Et encore je vous la fait soft car il est impossible de transmettre à l’écrit, l’énergie et la fougue dont elle a pu faire preuve sur ces deux jours.

L’éthique est au carrefour de la déontologie, de la morale et de la science. C’est retrouver le patient où il en est, lui exposer les possibilités de soins liés à notre expertise et notre expérience qui lui permettra de faire un choix éclairé. Nous lui exposons ces possibilités mais devons respecter et même être porteuses de son agence. Et si parfois, le vrai choix éthique c’est de ne rien faire?

Est-il possible que nous participions à la violence institutionnelle que nous sommes les premières à dénoncer? Quand une famille nous vient adressée par la PMI sans vraie demande de leur part et que nous expliquons à cette maman, la façon dont elle doit communiquer avec son enfant, ne sommes nous pas en train de lui renvoyer un violent sentiment d’incompétence, tout à fait malvenu?
Que faisons-nous lorsque nous donnons des conseils sur les écrans alors que les parents savent déjà qu’ils ne remplacent pas les interactions familiales, si ce n’est de l’infantilisation?
Tout comme, retirer une alimentation solide à une personne âgée sous prétexte de la protéger.
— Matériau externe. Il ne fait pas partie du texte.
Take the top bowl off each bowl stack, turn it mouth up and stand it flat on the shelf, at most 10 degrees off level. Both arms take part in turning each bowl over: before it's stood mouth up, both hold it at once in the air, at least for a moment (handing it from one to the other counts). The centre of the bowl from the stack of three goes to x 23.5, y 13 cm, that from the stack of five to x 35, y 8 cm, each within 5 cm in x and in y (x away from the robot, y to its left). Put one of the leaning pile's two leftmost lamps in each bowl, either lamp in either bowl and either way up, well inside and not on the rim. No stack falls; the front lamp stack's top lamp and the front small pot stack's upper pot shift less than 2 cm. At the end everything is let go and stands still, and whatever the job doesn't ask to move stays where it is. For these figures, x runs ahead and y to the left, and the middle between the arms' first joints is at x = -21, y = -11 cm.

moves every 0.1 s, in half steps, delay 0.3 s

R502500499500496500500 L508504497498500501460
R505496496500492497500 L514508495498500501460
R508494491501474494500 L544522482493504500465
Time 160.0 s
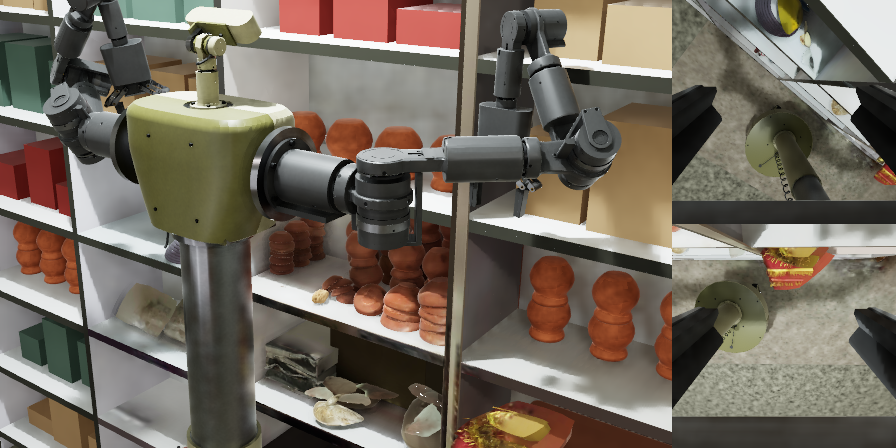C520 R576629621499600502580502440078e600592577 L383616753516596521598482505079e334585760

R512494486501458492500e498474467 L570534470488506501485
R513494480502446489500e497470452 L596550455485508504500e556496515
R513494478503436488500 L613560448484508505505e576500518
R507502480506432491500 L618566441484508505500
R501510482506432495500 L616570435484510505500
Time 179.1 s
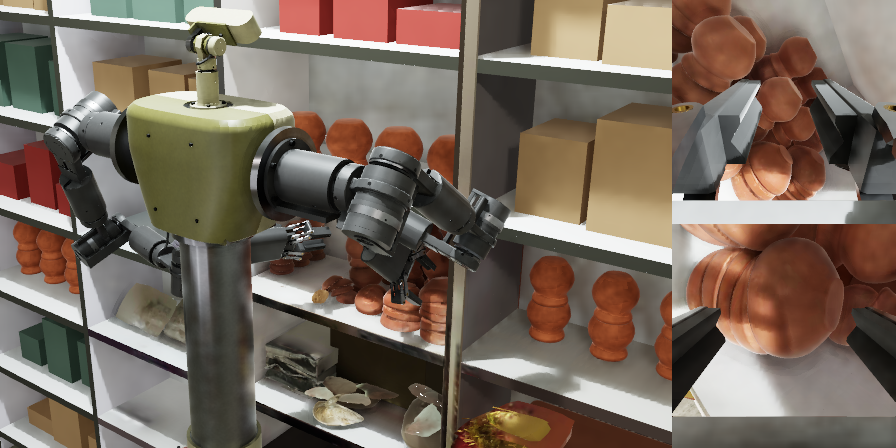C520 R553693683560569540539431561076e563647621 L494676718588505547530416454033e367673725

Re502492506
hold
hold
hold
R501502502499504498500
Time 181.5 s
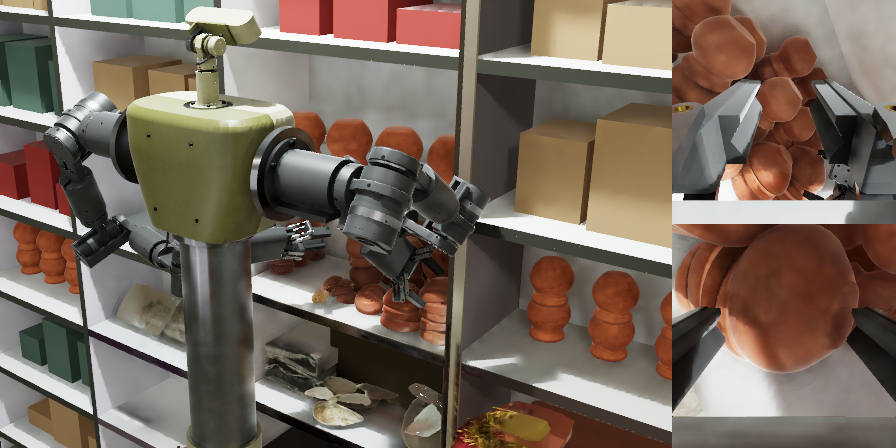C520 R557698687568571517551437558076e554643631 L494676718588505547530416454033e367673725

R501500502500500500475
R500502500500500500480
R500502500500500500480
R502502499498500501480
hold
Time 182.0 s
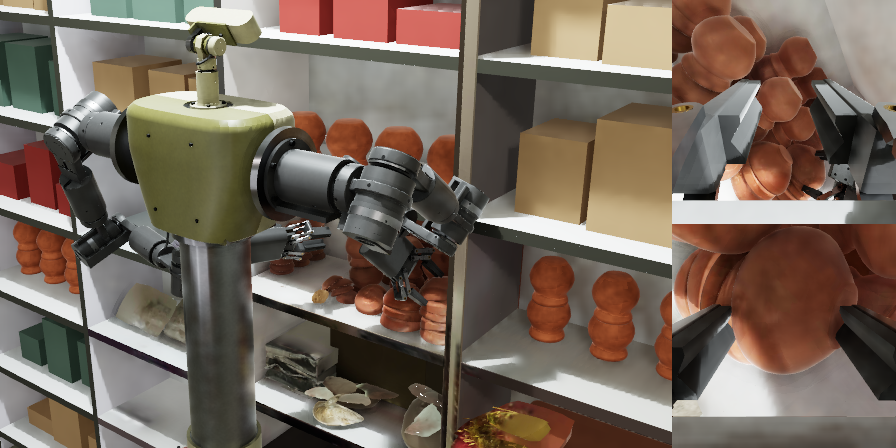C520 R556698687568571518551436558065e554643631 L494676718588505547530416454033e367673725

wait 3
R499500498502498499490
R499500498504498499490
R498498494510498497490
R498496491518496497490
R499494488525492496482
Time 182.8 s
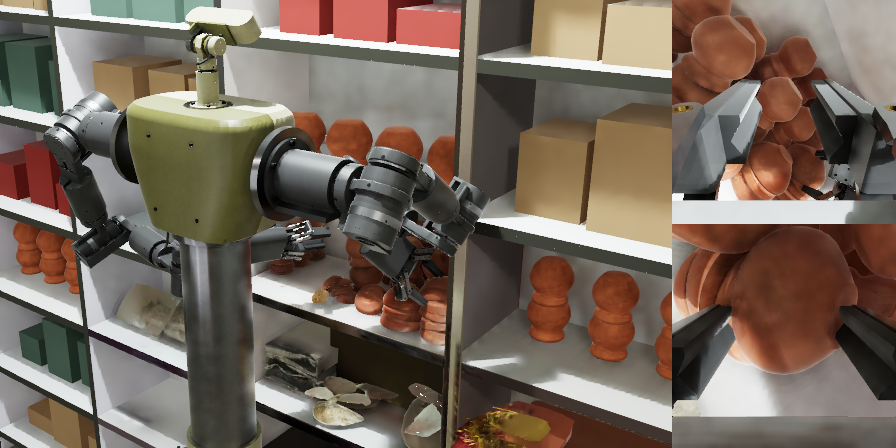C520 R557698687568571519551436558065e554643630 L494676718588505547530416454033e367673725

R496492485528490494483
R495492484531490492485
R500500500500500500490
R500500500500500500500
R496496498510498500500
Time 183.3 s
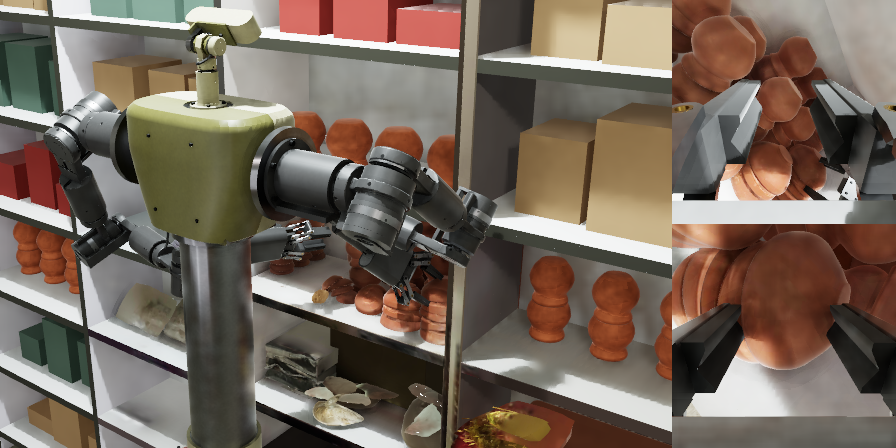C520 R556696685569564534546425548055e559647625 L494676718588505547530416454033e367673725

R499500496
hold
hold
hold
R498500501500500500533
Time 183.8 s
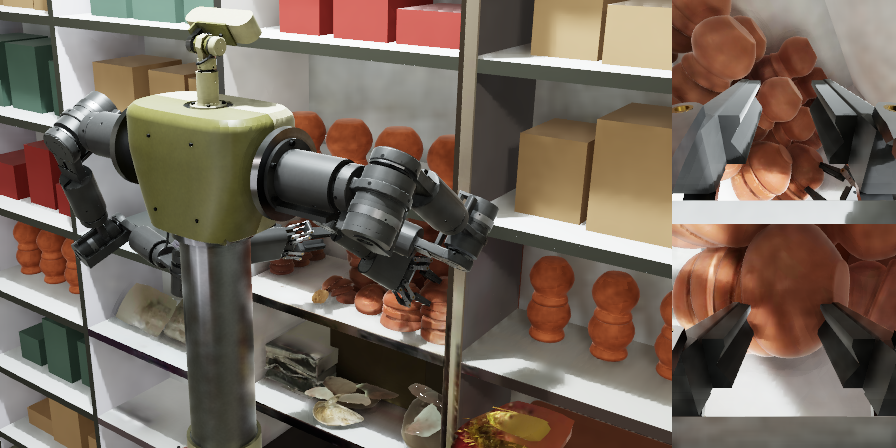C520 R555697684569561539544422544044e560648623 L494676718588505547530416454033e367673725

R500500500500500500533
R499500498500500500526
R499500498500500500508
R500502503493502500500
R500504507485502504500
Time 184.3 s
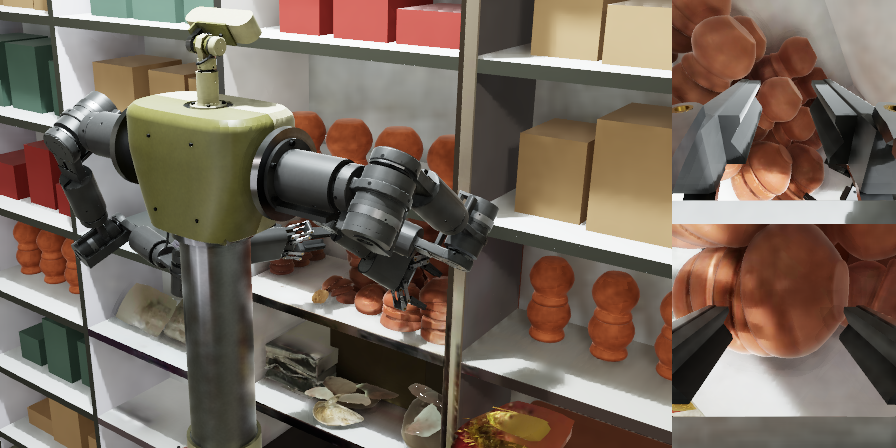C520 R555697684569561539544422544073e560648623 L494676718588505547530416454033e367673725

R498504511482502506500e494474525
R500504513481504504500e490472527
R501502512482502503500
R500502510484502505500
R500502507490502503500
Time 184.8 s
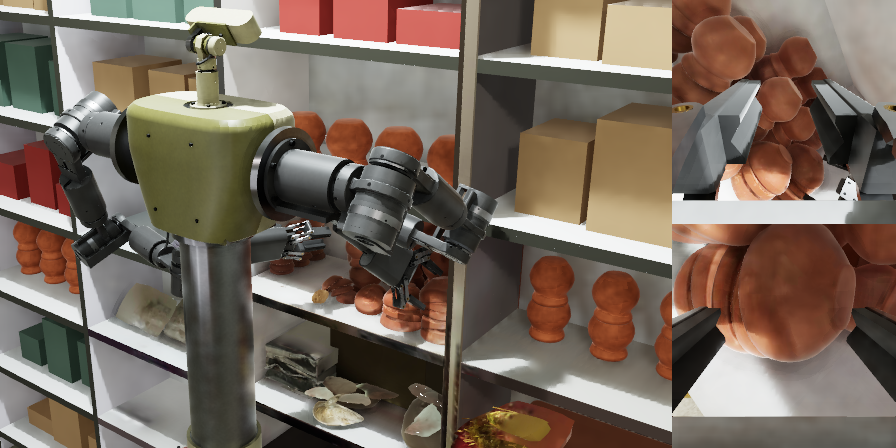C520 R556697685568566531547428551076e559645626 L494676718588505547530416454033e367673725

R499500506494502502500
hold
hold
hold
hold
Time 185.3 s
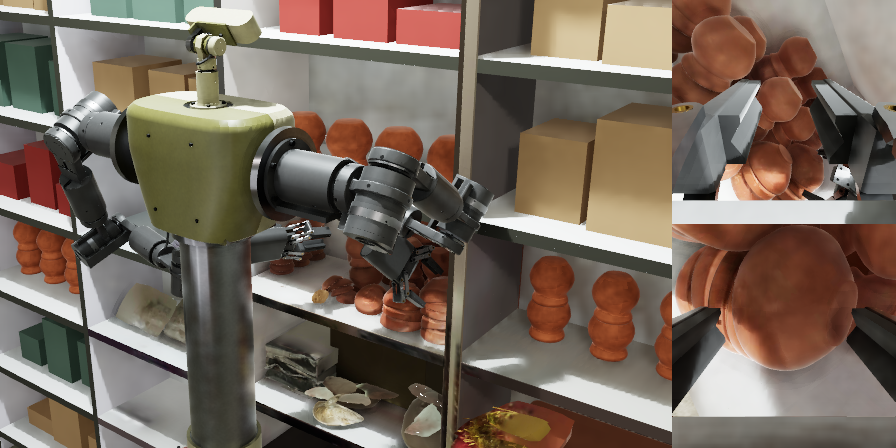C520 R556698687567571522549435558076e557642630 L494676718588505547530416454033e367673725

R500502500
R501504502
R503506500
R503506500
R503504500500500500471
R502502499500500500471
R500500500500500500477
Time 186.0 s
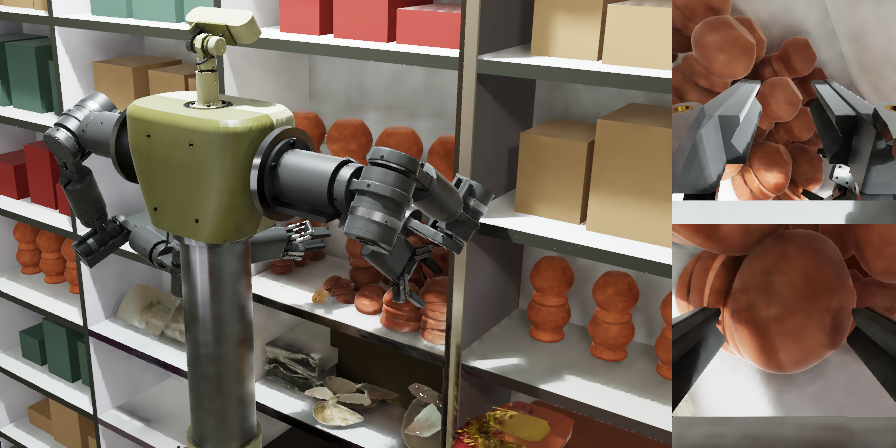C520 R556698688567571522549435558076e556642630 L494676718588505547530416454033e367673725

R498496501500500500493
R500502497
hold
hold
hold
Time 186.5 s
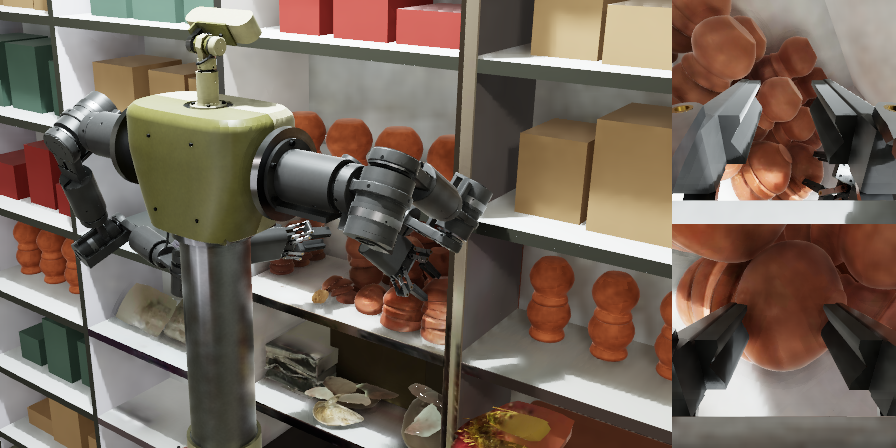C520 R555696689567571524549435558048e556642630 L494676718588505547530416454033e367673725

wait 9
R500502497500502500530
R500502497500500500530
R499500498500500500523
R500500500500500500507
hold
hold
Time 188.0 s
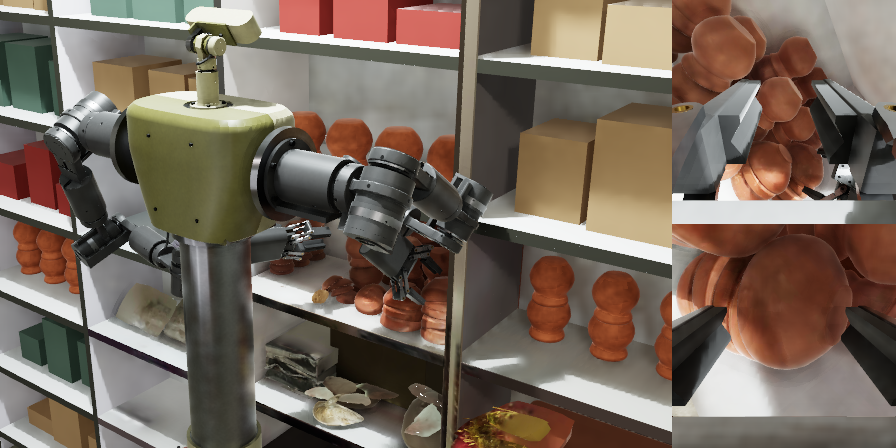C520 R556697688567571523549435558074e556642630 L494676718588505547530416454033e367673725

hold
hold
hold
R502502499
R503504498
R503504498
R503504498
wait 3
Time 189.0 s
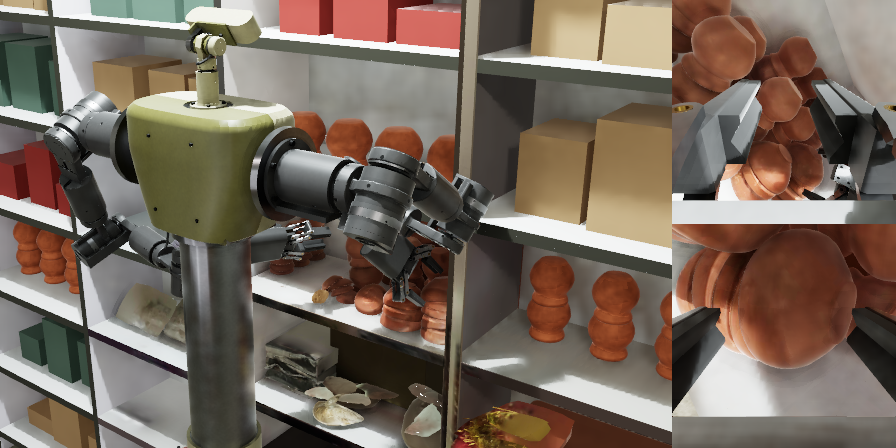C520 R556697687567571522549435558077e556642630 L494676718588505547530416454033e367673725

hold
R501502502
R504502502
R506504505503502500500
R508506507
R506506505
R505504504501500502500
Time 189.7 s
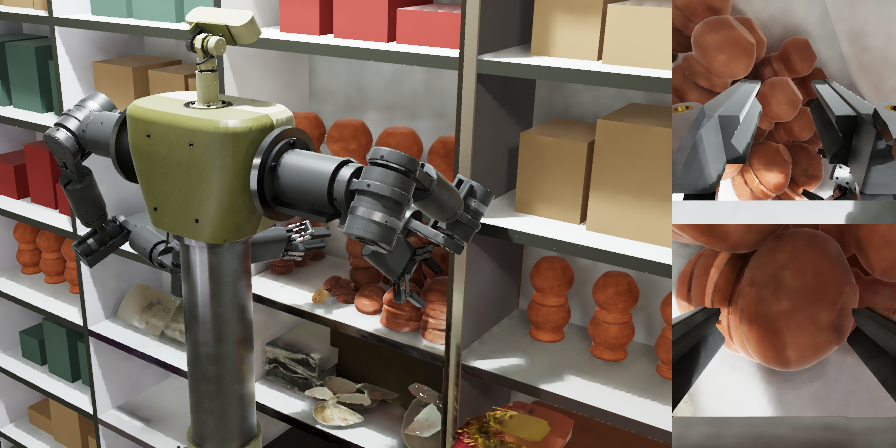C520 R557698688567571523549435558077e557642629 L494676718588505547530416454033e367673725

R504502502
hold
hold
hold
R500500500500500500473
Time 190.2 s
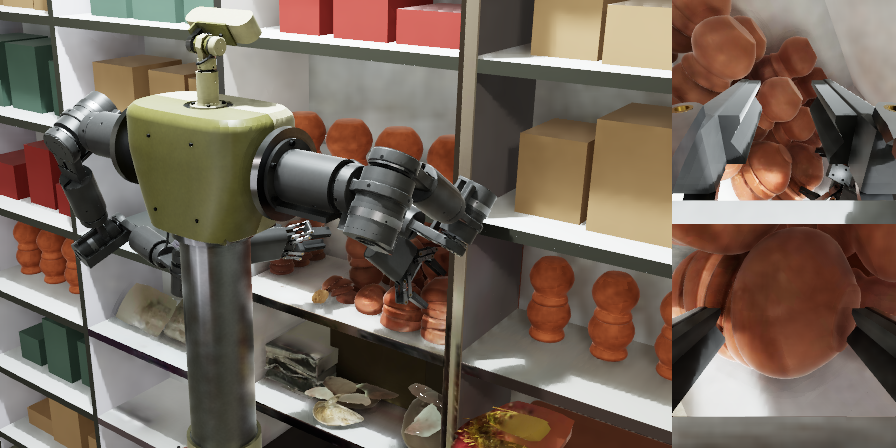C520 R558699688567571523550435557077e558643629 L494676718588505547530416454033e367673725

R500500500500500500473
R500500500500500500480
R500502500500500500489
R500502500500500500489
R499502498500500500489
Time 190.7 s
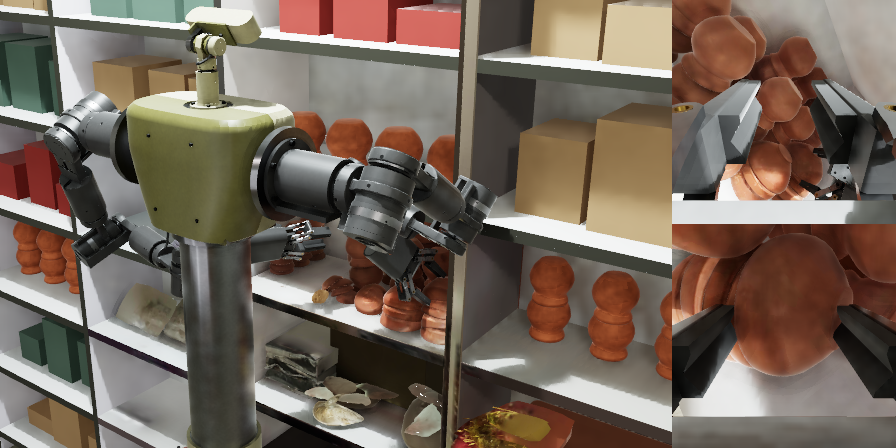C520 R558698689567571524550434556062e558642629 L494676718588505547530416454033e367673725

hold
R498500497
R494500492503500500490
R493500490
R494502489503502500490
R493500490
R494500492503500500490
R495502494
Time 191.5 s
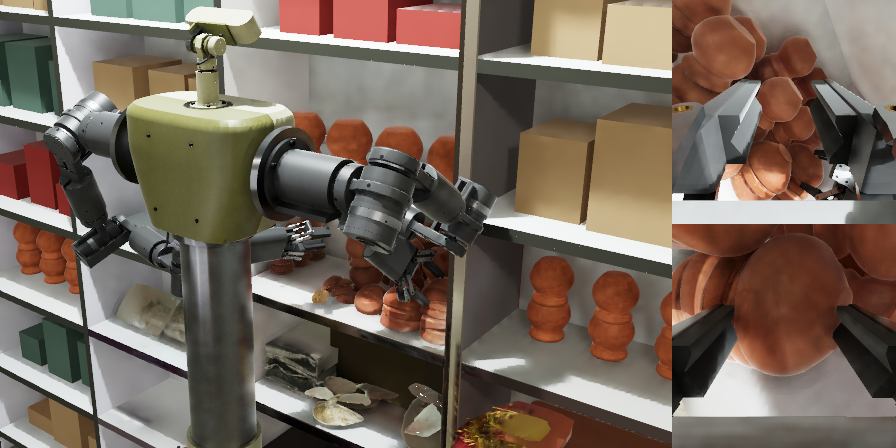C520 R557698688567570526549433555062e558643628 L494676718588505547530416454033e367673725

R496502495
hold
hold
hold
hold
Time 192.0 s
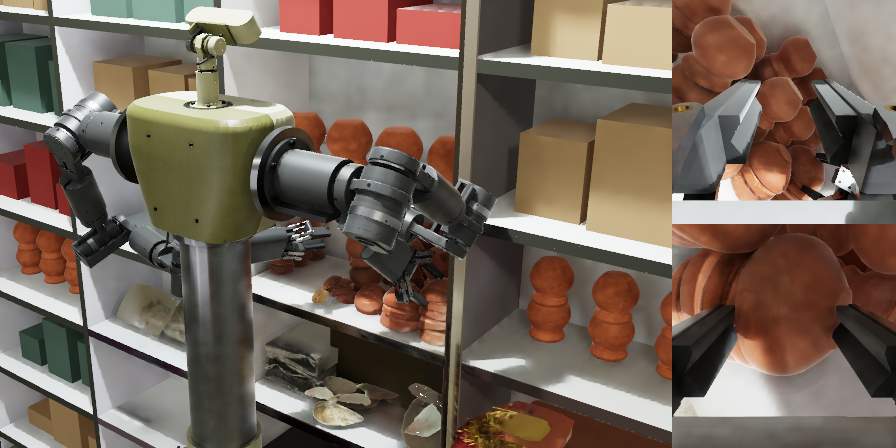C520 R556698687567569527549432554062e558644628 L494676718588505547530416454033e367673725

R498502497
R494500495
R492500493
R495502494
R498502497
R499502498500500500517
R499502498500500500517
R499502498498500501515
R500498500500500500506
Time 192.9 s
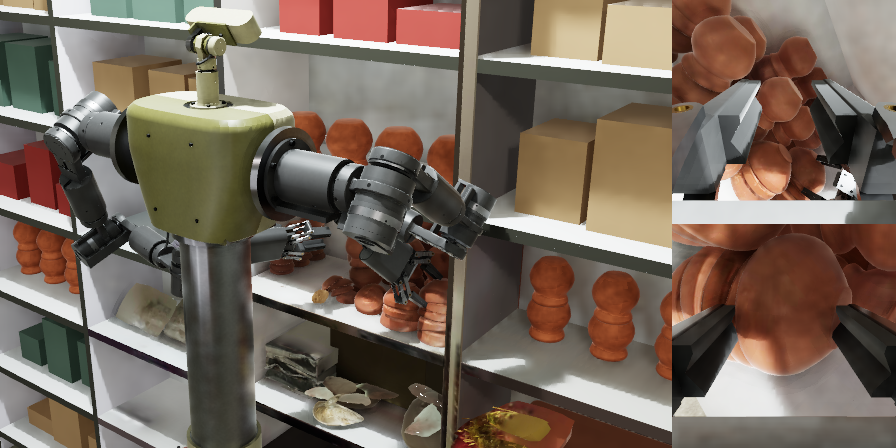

Quand je dis ne rien faire, c’est une provocation. Parfois, c'est accepter de ne rien faire maintenant. D'autres fois, c'est ne pas faire ce qu'on pense le mieux. Nous devons entendre le patient et son entourage, proposer, informer et ensuite arriver à une décision partagée de soin ou de rien. Notre rôle en tant qu’orthophoniste est de rencontrer les parents où ils en sont, ne pas rajouter de la violence à la violence de leur situation.
Et parfois, ne rien faire, c’est bien et ce n'est pas si facile.